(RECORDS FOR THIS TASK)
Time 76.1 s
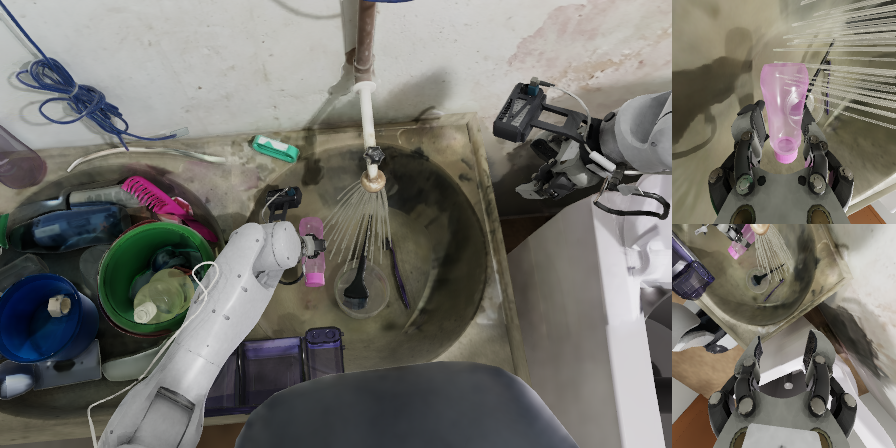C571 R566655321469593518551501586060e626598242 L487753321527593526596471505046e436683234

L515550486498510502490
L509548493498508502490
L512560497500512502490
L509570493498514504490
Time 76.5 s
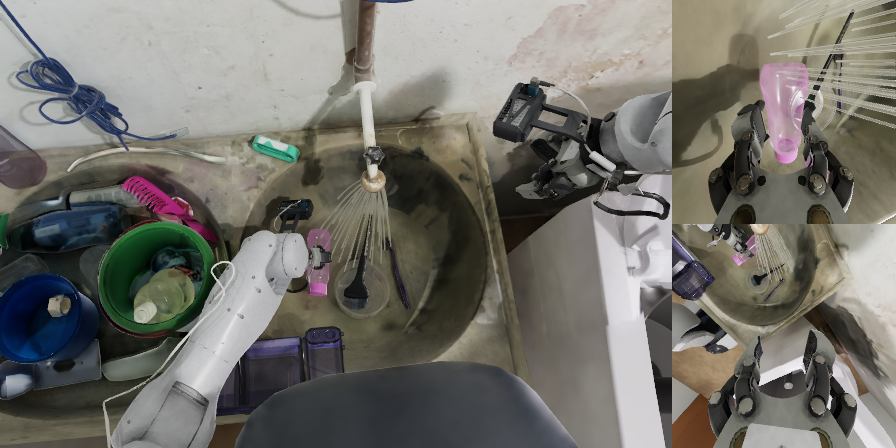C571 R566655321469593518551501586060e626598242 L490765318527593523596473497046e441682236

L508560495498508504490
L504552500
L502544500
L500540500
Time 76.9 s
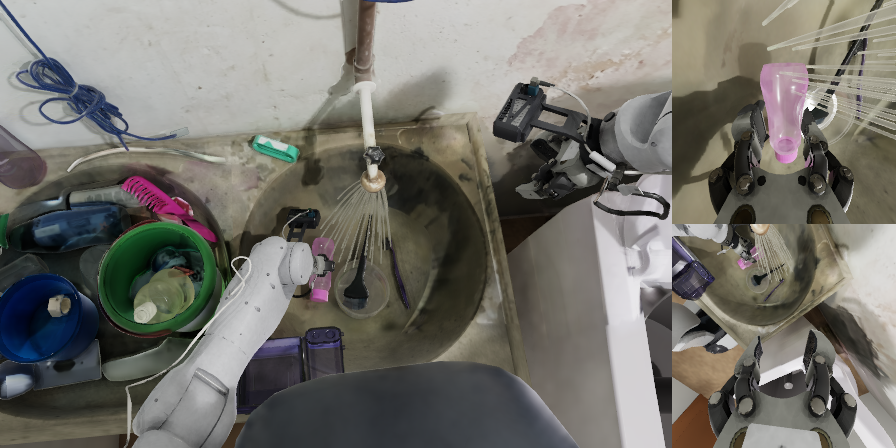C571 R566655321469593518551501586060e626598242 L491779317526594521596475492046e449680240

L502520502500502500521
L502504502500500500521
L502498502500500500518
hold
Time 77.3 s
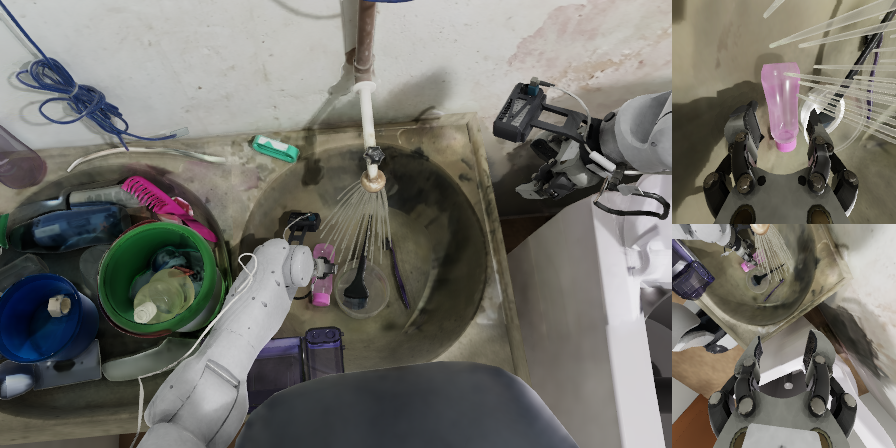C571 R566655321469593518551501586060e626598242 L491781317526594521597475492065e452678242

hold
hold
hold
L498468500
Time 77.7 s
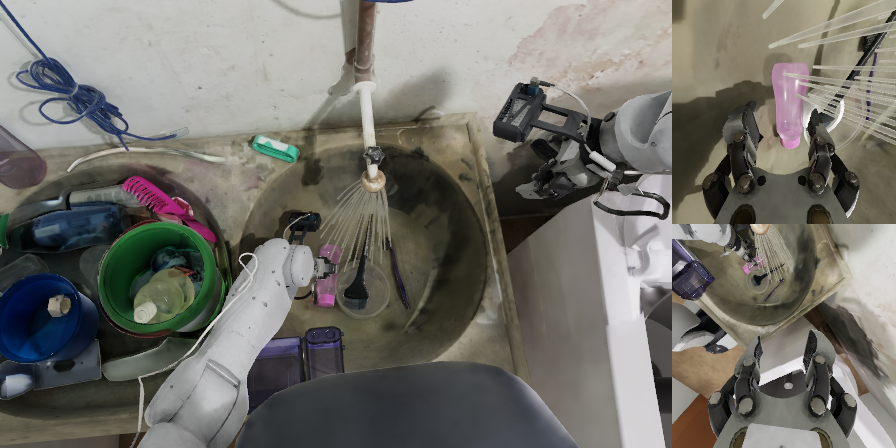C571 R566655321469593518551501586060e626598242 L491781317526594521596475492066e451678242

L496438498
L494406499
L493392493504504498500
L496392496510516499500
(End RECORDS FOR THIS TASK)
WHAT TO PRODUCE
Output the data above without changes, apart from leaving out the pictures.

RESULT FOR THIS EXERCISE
Time 76.1 s
C571 R566655321469593518551501586060e626598242 L487753321527593526596471505046e436683234

L515550486498510502490
L509548493498508502490
L512560497500512502490
L509570493498514504490
Time 76.5 s
C571 R566655321469593518551501586060e626598242 L490765318527593523596473497046e441682236

L508560495498508504490
L504552500
L502544500
L500540500
Time 76.9 s
C571 R566655321469593518551501586060e626598242 L491779317526594521596475492046e449680240

L502520502500502500521
L502504502500500500521
L502498502500500500518
hold
Time 77.3 s
C571 R566655321469593518551501586060e626598242 L491781317526594521597475492065e452678242

hold
hold
hold
L498468500
Time 77.7 s
C571 R566655321469593518551501586060e626598242 L491781317526594521596475492066e451678242

L496438498
L494406499
L493392493504504498500
L496392496510516499500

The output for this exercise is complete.